Once we can detect device orientation changes we can update the UI. In this example I want my CollectionView to be a vertical list for Portrait orientation and a horizontal list for Landscape orientation. Creating a data binding on CollectionView.ItemsLayout was a bit tricky but after some trial and error I realised I needed to create a LinearItemsLayout object for each orientation when the page is created and switch between them when the user rotates their device.

private readonly ItemsLayout portLayout = new LinearItemsLayout(ItemsLayoutOrientation.Vertical) { ItemSpacing = 15 };
private readonly ItemsLayout landLayout = new LinearItemsLayout(ItemsLayoutOrientation.Horizontal) { ItemSpacing = 15 };

private ItemsLayout collectionLayout;
public ItemsLayout CollectionLayout { get => collectionLayout; set => SetProperty(ref collectionLayout, value); }

Just switching the layout isn't enough for a great user experience, my vertical list items would look wrong forced into a horizontal list so I want to change the item template as well.
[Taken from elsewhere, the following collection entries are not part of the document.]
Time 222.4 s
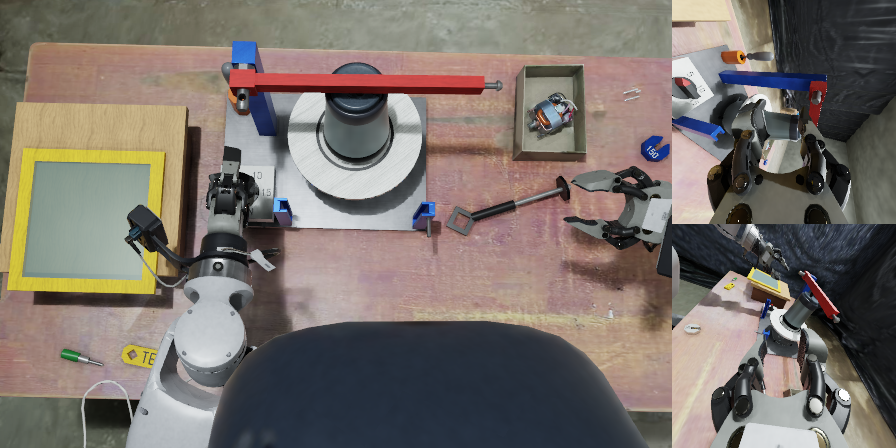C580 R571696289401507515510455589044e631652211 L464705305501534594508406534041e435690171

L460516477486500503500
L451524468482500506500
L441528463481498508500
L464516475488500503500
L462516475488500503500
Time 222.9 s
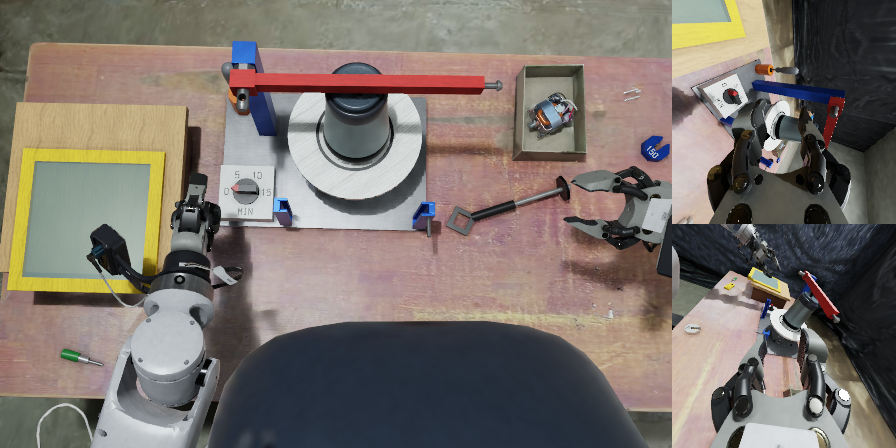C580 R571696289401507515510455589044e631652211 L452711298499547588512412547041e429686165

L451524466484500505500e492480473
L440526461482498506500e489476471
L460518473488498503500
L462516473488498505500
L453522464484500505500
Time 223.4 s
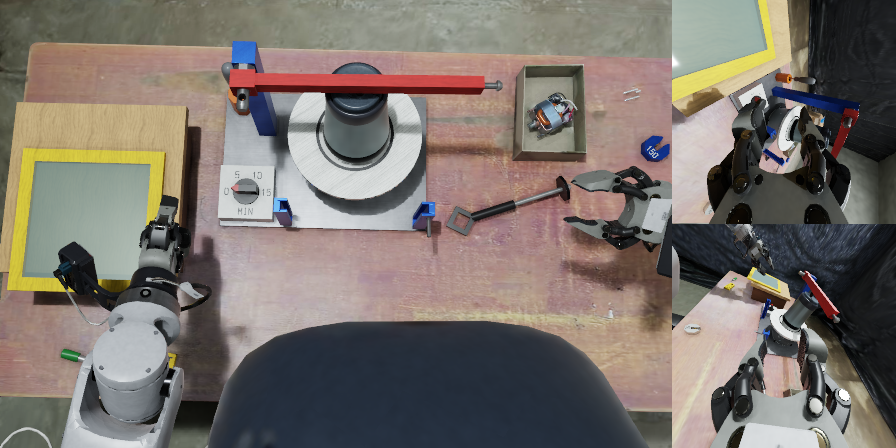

The easiest way to do this is to include a data template for each orientation with a data binding on CollectionView.ItemTemplate to switch between them.

private DataTemplate collectionTemplate;
public DataTemplate CollectionTemplate { get => collectionTemplate; set => SetProperty(ref collectionTemplate, value); }

public void SetLayout()
{
    DisplayInfo displayInfo = DeviceDisplay.MainDisplayInfo;
    if (displayInfo.Width > displayInfo.Height)
    {
        // landscape
        CollectionTemplate = App.Current.Resources.TryGetValue("landTemplate", out object value)
            ? (DataTemplate)value
            : throw new Exception("landTemplate not found!");
        CollectionLayout = landLayout;
    }
    else
    {
        // portrait
        CollectionTemplate = App.Current.Resources.TryGetValue("portTemplate", out object value)
            ? (DataTemplate)value
            : throw new Exception("portTemplate not found!");
        CollectionLayout = portLayout;
    }
}

The data templates can be found in Styles\DefaultStyles.xaml and are added to the application resource dictionary in App.xaml.cs.

Landscape Screenshot

Final Thoughts

Using CollectionView we can easily update the layout of list based pages when the user rotates their device and improve the user experience of our apps. I haven't tested this with .Net MAUI yet but it should work with minimal changes.

For larger screen devices like tablets we could use grid layouts instead of list layouts for an even better user experience.